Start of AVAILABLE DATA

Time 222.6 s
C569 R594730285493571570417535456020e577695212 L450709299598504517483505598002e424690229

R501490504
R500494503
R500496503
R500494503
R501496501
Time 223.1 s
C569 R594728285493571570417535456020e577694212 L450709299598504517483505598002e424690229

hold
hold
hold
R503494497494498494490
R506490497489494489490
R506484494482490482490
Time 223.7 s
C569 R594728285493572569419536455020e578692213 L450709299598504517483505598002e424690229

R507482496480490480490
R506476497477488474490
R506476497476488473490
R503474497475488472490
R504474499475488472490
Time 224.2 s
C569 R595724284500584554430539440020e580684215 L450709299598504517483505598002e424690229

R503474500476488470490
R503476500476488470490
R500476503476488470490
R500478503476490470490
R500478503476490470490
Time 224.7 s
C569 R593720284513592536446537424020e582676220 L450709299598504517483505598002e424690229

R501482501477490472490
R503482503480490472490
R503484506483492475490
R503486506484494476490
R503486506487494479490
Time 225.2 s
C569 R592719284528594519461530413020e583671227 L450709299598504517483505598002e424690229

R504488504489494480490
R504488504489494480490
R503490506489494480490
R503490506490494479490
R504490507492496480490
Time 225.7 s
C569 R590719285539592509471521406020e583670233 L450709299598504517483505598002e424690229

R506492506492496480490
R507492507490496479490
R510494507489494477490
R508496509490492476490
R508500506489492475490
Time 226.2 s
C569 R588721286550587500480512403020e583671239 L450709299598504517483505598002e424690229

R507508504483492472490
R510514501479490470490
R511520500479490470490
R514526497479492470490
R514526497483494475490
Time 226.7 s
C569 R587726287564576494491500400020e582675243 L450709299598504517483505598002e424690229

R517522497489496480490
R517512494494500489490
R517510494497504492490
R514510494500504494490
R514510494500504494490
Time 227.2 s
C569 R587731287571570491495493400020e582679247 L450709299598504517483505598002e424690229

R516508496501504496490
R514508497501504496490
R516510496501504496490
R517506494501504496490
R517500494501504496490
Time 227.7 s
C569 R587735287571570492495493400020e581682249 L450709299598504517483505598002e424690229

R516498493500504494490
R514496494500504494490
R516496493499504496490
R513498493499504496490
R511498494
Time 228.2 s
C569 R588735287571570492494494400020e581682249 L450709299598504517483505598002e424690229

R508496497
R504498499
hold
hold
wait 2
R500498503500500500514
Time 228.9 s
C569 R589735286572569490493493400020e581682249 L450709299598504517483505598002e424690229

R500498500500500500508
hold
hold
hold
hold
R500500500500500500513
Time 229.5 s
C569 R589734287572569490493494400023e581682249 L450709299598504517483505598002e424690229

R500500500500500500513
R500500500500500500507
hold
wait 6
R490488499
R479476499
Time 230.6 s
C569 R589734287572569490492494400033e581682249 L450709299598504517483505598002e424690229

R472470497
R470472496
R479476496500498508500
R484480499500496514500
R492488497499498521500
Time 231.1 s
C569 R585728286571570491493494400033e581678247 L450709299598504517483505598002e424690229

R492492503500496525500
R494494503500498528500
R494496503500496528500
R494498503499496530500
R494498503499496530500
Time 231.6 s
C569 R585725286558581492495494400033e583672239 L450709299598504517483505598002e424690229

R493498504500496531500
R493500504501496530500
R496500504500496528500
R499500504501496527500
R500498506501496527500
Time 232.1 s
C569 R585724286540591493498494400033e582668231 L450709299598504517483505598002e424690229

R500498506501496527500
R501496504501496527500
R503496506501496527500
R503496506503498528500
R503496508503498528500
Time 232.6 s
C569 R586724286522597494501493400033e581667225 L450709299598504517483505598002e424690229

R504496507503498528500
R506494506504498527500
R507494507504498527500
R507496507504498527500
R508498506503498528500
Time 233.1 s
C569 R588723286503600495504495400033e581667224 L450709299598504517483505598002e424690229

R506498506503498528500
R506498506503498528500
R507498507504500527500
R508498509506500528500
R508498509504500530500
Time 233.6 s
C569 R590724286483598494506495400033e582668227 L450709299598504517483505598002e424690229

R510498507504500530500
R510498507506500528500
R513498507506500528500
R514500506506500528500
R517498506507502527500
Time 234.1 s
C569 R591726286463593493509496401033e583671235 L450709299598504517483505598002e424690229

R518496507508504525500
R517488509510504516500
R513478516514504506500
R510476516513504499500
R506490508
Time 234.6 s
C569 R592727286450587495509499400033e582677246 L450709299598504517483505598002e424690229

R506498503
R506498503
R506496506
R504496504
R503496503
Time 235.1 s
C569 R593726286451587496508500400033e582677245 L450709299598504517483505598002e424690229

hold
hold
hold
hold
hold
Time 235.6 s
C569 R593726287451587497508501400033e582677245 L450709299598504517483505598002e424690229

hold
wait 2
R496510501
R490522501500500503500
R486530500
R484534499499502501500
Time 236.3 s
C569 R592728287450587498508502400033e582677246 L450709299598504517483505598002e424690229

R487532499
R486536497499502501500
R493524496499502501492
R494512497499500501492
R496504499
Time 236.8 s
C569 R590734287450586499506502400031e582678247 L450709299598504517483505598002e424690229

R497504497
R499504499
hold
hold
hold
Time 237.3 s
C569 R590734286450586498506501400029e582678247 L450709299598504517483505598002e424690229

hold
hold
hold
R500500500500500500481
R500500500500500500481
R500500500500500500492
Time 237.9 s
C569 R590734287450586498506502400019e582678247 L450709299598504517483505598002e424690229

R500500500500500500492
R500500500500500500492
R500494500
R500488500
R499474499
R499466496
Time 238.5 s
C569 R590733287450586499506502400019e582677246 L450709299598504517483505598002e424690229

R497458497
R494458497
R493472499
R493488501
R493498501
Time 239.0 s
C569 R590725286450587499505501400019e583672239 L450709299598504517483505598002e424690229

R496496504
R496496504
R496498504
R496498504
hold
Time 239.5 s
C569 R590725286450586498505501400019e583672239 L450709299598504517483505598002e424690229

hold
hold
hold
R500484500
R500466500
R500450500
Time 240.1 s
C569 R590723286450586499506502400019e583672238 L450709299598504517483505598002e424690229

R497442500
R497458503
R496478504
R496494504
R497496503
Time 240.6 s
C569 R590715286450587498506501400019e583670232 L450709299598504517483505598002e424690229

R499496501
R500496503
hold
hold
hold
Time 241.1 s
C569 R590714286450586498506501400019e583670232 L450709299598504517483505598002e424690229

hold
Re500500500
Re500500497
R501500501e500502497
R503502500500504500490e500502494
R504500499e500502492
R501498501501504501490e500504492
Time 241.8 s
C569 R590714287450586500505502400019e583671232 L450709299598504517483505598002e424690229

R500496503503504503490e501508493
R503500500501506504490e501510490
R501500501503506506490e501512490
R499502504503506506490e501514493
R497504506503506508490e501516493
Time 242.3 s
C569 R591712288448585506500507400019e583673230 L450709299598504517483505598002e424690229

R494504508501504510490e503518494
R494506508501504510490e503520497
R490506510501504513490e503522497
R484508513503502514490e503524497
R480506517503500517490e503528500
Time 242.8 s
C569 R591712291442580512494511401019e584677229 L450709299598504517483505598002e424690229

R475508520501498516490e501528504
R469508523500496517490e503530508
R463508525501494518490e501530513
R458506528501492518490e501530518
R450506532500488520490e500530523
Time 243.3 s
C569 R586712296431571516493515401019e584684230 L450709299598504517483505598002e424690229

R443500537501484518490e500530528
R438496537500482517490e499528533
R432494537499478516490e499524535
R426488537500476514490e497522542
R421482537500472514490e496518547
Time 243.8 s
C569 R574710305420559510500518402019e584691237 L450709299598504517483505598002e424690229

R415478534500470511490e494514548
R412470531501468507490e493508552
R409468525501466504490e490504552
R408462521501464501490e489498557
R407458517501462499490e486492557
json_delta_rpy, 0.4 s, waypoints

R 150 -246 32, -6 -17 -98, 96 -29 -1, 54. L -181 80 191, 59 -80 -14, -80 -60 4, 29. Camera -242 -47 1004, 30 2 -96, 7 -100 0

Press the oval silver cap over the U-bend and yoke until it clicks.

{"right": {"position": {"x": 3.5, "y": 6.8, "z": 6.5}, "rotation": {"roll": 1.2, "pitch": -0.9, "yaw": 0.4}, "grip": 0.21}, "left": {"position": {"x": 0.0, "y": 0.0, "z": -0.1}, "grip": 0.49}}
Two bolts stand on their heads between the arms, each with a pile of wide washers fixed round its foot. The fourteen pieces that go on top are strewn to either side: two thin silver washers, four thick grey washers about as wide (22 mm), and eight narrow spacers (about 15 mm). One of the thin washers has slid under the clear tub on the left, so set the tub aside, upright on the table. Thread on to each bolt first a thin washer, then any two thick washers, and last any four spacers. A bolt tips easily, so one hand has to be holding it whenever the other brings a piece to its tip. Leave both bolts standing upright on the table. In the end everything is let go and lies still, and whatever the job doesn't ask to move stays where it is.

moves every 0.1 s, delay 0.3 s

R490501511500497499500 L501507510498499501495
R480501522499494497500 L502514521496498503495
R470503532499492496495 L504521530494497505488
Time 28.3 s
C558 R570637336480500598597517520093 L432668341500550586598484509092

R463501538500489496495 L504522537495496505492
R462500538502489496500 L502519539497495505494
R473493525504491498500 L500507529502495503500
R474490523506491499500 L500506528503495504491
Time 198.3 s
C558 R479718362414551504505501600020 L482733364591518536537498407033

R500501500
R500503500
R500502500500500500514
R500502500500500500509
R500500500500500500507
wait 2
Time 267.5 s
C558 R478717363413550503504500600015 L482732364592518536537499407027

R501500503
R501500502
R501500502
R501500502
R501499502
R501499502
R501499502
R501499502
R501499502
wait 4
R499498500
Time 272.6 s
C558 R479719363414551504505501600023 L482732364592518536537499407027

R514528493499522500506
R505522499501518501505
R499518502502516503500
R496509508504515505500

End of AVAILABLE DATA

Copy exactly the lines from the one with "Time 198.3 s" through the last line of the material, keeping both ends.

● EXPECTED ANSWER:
Time 198.3 s
C558 R479718362414551504505501600020 L482733364591518536537498407033

R500501500
R500503500
R500502500500500500514
R500502500500500500509
R500500500500500500507
wait 2
Time 267.5 s
C558 R478717363413550503504500600015 L482732364592518536537499407027

R501500503
R501500502
R501500502
R501500502
R501499502
R501499502
R501499502
R501499502
R501499502
wait 4
R499498500
Time 272.6 s
C558 R479719363414551504505501600023 L482732364592518536537499407027

R514528493499522500506
R505522499501518501505
R499518502502516503500
R496509508504515505500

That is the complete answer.